The strength of SENS is not in its specific proposed interventions into the aging process. I assume a few will work but most will fail, or at least need to be tweaked significantly. The strength of SENS is in its overall damage repair strategy that aims to rejuvenate an already-old organism instead of just slowing down aging.

@Barbara T.

Yes, every single cell will have to be WILTed correctly. It might be really hard, but there's nothing working against you like it is with cancer. And there isn't any showstopper that I know of.

And yes, it might take a long time to WILT every single cell. I've heard that it might take more than a century. But I anticipate that most cells will be WILTed a lot sooner, so the chance of cancer developing before every last cell is WILTed will be quite low.
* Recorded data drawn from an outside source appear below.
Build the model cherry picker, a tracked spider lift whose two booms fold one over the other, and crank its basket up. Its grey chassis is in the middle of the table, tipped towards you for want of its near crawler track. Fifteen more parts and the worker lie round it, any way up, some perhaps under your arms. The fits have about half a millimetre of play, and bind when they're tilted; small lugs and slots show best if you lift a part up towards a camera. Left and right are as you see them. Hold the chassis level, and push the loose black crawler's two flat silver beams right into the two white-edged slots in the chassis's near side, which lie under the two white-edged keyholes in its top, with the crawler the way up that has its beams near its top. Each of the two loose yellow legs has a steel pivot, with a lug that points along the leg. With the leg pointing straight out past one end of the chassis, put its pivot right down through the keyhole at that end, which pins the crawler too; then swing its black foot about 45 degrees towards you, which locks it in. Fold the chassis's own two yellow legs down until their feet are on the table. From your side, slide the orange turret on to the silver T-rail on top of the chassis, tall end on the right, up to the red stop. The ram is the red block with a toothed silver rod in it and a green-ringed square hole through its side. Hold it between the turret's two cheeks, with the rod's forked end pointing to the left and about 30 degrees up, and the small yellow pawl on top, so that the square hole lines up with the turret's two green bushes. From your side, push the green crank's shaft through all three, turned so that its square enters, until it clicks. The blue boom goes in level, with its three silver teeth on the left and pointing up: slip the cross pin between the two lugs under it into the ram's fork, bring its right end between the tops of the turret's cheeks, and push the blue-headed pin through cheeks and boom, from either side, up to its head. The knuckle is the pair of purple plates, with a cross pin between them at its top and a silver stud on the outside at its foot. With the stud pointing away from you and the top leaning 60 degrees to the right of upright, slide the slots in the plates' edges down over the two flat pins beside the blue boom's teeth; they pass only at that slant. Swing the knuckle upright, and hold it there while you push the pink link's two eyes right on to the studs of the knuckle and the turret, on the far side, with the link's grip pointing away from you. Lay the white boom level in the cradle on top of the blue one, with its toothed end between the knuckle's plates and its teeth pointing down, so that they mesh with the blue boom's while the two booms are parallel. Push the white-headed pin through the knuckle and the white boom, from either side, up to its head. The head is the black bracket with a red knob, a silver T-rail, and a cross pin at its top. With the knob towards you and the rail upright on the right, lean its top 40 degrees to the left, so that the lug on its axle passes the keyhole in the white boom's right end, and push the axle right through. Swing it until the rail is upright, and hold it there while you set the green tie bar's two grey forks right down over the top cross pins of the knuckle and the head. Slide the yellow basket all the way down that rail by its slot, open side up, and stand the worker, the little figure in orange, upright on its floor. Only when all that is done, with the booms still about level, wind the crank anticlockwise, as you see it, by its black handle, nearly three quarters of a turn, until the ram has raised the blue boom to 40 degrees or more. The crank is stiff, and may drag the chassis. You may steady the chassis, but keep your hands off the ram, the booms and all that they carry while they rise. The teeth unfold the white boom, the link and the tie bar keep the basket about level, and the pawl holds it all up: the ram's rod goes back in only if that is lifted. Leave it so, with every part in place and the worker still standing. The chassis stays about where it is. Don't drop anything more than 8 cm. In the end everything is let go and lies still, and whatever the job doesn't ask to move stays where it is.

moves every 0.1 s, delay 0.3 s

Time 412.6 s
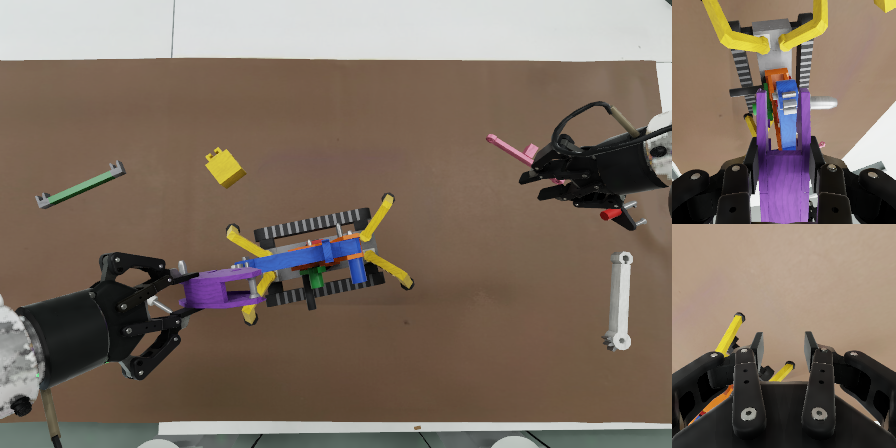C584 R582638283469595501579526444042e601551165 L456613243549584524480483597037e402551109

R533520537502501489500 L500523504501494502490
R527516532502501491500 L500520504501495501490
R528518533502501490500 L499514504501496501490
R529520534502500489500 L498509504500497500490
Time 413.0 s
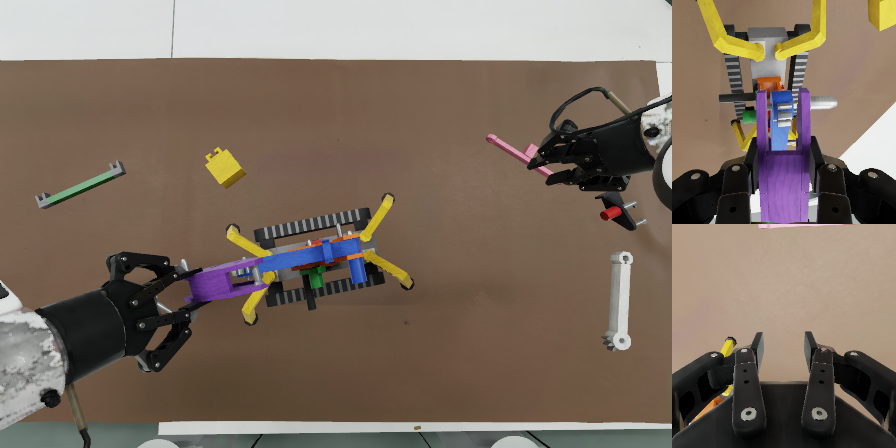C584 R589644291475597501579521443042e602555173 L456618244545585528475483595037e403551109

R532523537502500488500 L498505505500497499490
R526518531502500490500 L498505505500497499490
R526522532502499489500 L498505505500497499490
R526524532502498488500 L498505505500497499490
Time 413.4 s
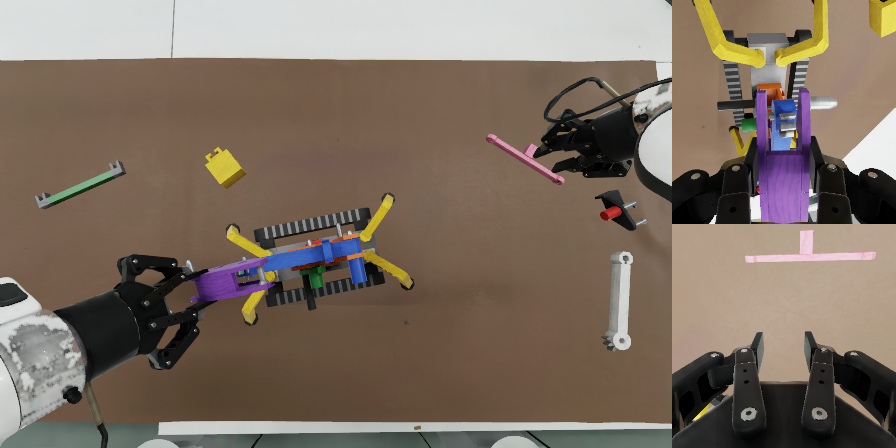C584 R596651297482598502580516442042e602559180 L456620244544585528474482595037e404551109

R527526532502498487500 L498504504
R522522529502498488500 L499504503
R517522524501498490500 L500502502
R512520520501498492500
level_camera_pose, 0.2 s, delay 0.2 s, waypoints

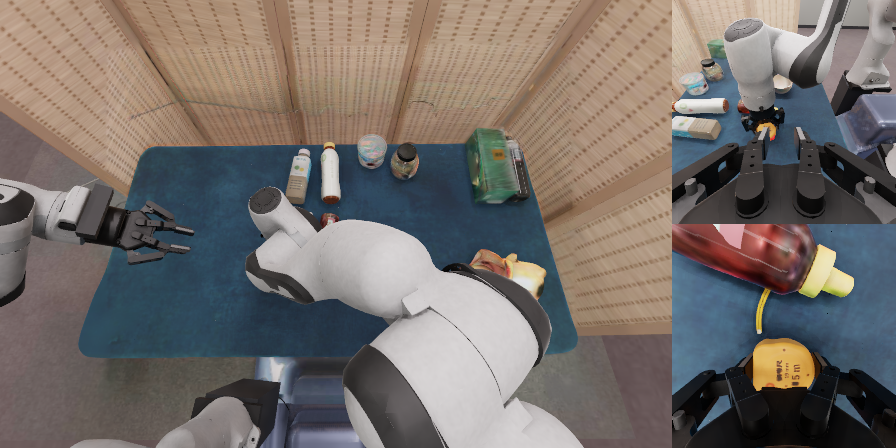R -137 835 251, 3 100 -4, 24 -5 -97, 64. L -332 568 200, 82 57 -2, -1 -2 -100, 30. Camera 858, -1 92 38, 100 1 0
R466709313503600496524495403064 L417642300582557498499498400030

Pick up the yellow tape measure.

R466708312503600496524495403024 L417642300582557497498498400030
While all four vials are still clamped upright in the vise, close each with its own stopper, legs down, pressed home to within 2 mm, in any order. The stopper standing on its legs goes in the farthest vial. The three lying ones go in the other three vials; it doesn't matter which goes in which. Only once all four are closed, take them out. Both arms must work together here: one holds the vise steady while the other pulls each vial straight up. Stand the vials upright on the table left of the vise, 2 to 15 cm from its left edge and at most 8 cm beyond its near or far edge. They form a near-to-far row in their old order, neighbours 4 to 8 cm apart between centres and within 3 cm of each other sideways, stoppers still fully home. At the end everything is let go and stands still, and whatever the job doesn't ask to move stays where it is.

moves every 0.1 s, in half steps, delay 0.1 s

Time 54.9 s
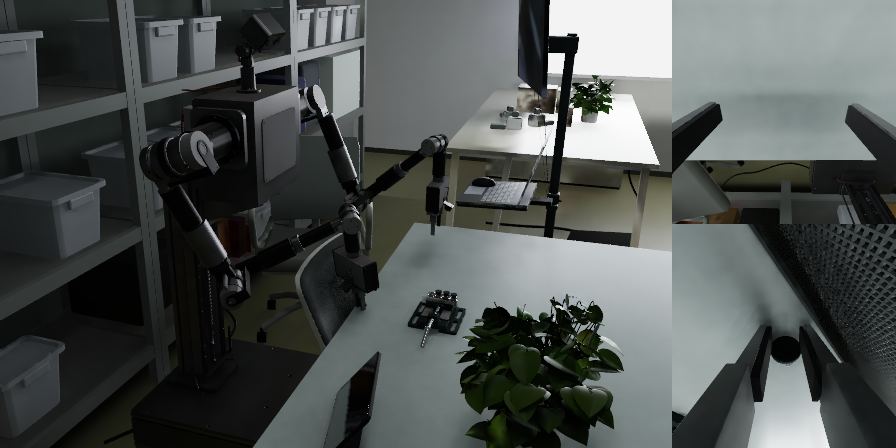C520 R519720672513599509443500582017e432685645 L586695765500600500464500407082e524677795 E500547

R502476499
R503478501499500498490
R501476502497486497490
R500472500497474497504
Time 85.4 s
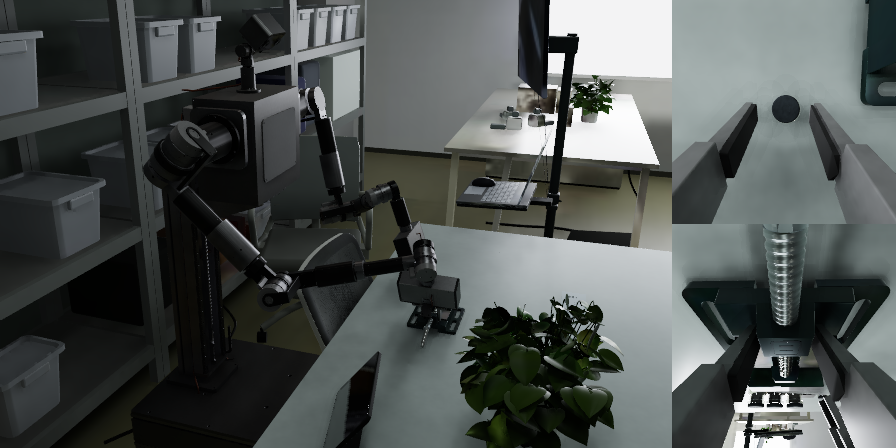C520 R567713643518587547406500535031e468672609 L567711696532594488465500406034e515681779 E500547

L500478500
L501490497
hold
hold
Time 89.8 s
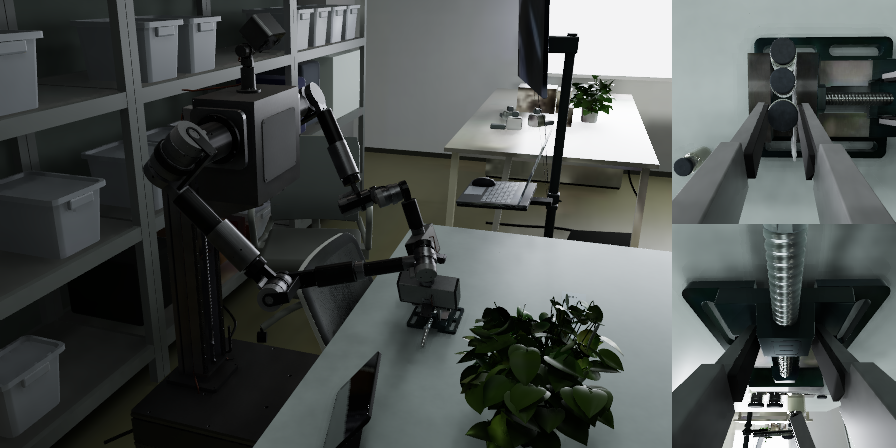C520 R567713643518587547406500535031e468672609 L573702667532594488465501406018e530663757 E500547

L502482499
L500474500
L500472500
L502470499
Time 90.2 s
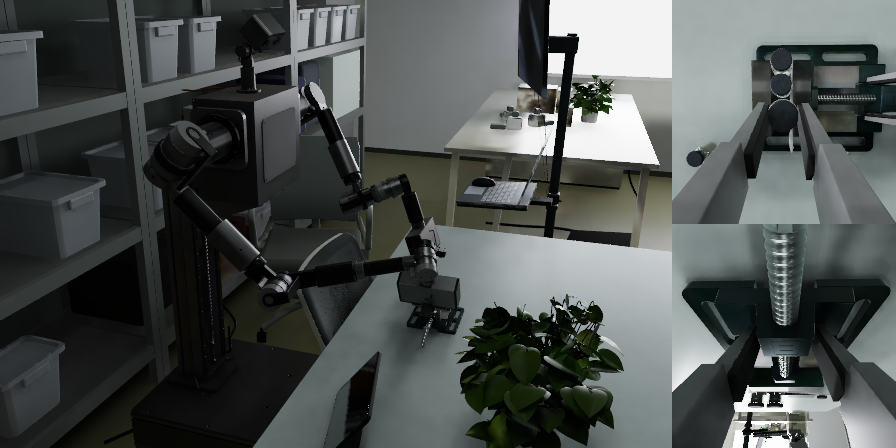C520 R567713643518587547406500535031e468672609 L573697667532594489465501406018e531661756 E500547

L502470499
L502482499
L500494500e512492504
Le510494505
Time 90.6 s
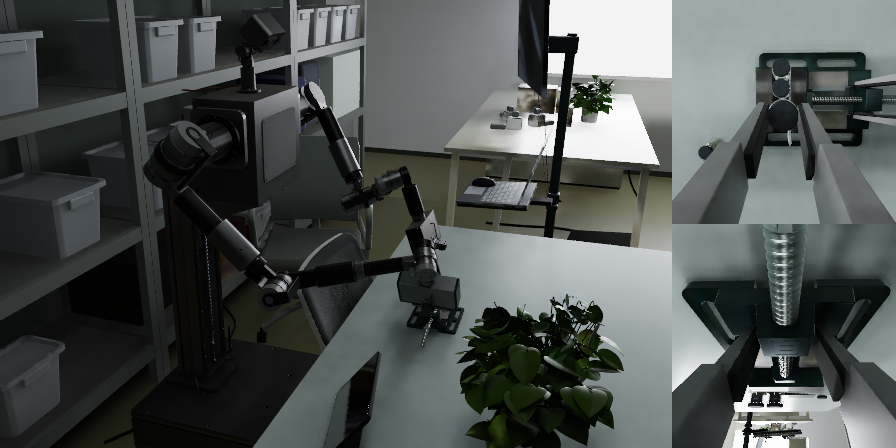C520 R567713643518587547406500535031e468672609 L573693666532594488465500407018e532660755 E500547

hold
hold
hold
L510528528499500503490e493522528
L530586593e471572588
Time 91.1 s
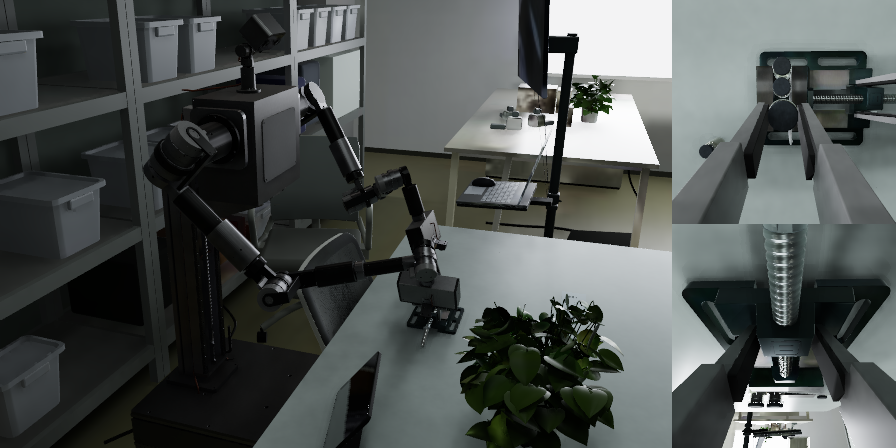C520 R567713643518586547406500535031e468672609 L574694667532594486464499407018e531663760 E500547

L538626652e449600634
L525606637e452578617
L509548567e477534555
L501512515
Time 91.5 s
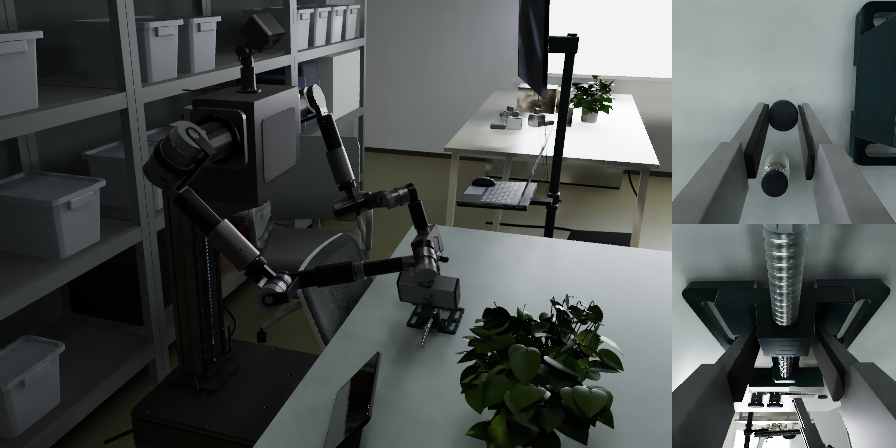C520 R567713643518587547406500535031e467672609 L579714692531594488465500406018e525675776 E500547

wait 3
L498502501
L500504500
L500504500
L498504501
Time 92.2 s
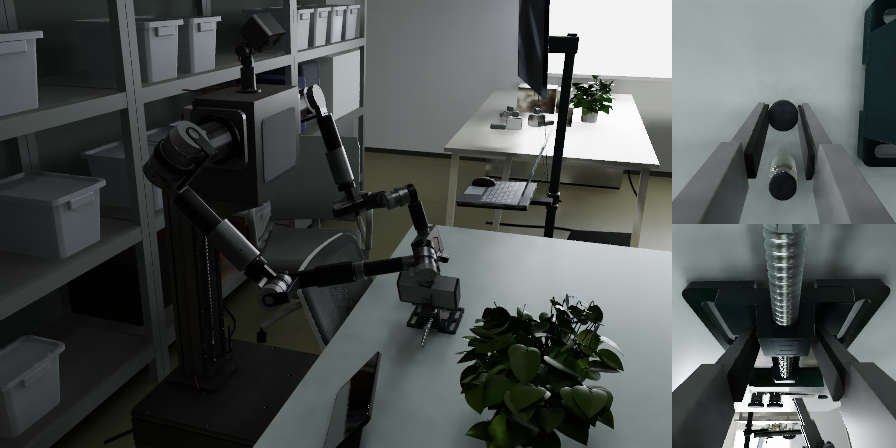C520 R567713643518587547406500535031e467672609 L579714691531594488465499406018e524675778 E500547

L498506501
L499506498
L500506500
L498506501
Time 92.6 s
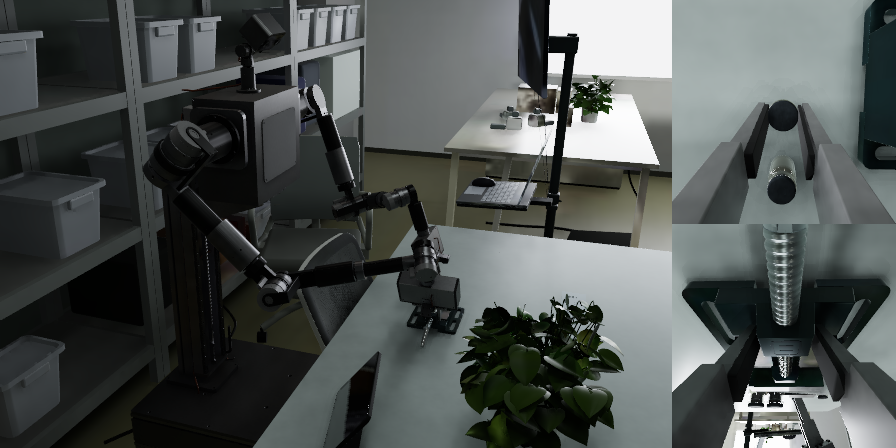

Again, heat (or any other method of killing cells after they've turned cancerous) will require perfect targeting, something that's unlikely to ever be developed. Cancer will simply inactivate or evade your targeting vehicle just as it's done numerous times in the past. If you throw a fancy nanoparticle at a cancer cell and it spits out a bunch of decoy targets, how are you going to deal with that? And for certain kinds of cancer, there's almost nothing to even "target."

It's fairly well-established that damaged lipids is what causes athero, but Hallmarks ignores this fact. On the other hand, it's not a well-established fact that epigenetic change causes any age-related disease or condition, and this is why SENS ignores it.